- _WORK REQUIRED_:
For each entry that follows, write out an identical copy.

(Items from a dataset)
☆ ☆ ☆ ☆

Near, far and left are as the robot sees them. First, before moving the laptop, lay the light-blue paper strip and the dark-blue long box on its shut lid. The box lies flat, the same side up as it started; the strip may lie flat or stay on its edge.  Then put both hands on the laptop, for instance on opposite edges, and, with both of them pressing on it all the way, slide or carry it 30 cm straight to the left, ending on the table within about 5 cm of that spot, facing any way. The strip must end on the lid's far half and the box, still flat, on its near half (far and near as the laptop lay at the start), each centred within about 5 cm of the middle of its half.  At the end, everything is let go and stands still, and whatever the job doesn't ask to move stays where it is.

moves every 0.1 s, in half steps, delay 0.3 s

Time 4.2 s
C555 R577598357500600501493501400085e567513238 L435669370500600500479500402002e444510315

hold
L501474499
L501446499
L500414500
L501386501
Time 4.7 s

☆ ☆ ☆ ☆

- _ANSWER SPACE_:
Near, far and left are as the robot sees them. First, before moving the laptop, lay the light-blue paper strip and the dark-blue long box on its shut lid. The box lies flat, the same side up as it started; the strip may lie flat or stay on its edge.  Then put both hands on the laptop, for instance on opposite edges, and, with both of them pressing on it all the way, slide or carry it 30 cm straight to the left, ending on the table within about 5 cm of that spot, facing any way. The strip must end on the lid's far half and the box, still flat, on its near half (far and near as the laptop lay at the start), each centred within about 5 cm of the middle of its half.  At the end, everything is let go and stands still, and whatever the job doesn't ask to move stays where it is.

moves every 0.1 s, in half steps, delay 0.3 s

Time 4.2 s
C555 R577598357500600501493501400085e567513238 L435669370500600500479500402002e444510315

hold
L501474499
L501446499
L500414500
L501386501
Time 4.7 s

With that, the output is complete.